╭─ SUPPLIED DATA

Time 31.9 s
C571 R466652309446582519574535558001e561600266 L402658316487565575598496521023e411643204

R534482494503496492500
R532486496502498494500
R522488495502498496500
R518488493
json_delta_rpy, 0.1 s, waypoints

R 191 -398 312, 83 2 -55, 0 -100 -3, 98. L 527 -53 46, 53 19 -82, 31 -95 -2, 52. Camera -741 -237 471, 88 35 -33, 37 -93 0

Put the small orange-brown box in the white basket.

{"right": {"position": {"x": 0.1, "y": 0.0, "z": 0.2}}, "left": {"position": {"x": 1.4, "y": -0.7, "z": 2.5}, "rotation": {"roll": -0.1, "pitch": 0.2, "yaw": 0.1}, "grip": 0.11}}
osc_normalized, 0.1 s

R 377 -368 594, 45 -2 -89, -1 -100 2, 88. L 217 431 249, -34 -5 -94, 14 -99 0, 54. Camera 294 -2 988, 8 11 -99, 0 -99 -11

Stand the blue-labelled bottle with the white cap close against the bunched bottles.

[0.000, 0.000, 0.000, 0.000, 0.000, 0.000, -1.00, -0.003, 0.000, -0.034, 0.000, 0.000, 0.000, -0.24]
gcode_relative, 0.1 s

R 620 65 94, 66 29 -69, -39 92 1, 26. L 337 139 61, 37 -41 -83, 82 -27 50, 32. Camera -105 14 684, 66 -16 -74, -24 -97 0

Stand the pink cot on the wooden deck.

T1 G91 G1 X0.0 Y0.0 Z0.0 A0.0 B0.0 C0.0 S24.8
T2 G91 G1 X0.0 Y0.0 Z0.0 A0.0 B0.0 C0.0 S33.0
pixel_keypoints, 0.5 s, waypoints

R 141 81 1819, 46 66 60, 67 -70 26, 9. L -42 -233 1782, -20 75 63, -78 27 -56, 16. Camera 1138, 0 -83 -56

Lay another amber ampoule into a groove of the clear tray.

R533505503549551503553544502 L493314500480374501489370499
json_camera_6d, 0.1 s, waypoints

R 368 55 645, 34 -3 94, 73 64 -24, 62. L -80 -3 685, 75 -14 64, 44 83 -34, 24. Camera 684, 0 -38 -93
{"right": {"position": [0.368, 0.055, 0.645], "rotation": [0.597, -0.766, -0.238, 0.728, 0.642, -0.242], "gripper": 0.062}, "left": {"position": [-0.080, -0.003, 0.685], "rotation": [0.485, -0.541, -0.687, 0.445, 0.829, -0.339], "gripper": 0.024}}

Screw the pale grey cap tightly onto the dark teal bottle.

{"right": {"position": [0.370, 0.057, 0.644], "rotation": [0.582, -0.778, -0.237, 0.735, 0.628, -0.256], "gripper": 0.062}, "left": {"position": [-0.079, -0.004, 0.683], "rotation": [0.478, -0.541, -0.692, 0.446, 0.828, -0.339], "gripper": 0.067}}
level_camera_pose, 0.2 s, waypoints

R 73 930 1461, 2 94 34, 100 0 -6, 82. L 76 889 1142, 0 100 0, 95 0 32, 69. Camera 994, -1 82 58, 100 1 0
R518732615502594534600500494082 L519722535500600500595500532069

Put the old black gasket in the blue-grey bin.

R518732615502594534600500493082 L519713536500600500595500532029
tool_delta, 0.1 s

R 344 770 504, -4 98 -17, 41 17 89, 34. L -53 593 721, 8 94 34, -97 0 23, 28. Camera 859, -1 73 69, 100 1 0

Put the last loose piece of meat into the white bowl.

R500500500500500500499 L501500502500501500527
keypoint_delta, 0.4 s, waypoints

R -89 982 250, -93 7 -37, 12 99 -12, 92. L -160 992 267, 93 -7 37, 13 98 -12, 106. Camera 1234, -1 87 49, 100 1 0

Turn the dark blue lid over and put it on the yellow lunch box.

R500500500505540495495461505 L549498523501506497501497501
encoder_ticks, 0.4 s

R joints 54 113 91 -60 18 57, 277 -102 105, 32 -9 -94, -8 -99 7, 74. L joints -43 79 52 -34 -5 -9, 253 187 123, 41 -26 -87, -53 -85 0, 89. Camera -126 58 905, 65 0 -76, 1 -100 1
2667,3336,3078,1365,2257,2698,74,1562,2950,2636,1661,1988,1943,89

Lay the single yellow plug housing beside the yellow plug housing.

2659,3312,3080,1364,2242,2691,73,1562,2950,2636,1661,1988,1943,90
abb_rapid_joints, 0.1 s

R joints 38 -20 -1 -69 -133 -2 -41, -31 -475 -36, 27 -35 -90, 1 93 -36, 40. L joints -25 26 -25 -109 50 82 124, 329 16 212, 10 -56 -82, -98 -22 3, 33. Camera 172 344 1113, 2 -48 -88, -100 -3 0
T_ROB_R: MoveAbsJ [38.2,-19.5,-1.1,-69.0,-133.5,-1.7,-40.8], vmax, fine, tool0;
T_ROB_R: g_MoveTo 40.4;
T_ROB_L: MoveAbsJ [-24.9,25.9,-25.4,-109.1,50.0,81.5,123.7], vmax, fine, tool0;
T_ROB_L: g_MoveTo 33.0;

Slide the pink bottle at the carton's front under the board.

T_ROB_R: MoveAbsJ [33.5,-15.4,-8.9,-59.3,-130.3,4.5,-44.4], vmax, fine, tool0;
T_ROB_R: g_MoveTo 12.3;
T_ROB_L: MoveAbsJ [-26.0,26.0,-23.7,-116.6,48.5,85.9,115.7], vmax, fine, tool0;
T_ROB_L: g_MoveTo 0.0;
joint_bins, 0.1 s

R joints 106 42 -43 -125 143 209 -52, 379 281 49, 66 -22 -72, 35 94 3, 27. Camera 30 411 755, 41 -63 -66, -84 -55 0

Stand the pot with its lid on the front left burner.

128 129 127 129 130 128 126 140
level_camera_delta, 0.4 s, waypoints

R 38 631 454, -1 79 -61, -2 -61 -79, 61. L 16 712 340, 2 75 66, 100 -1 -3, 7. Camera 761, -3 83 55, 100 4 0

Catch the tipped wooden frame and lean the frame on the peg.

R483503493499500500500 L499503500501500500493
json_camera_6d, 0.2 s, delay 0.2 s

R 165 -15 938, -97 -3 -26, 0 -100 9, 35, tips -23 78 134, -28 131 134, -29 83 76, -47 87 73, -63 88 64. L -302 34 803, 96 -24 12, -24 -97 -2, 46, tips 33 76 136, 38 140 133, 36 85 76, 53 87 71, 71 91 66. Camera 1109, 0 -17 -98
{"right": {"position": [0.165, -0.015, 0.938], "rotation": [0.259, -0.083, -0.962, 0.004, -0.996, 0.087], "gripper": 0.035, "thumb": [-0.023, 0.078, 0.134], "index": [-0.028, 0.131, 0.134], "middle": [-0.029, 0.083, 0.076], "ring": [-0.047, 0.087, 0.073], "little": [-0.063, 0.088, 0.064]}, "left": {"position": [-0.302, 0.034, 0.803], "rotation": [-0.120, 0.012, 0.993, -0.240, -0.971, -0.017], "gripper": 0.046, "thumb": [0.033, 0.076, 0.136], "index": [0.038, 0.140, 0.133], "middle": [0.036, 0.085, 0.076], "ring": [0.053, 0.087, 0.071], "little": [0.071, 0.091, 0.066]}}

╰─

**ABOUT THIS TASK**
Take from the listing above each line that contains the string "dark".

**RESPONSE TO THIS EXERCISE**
Screw the pale grey cap tightly onto the dark teal bottle.
Turn the dark blue lid over and put it on the yellow lunch box.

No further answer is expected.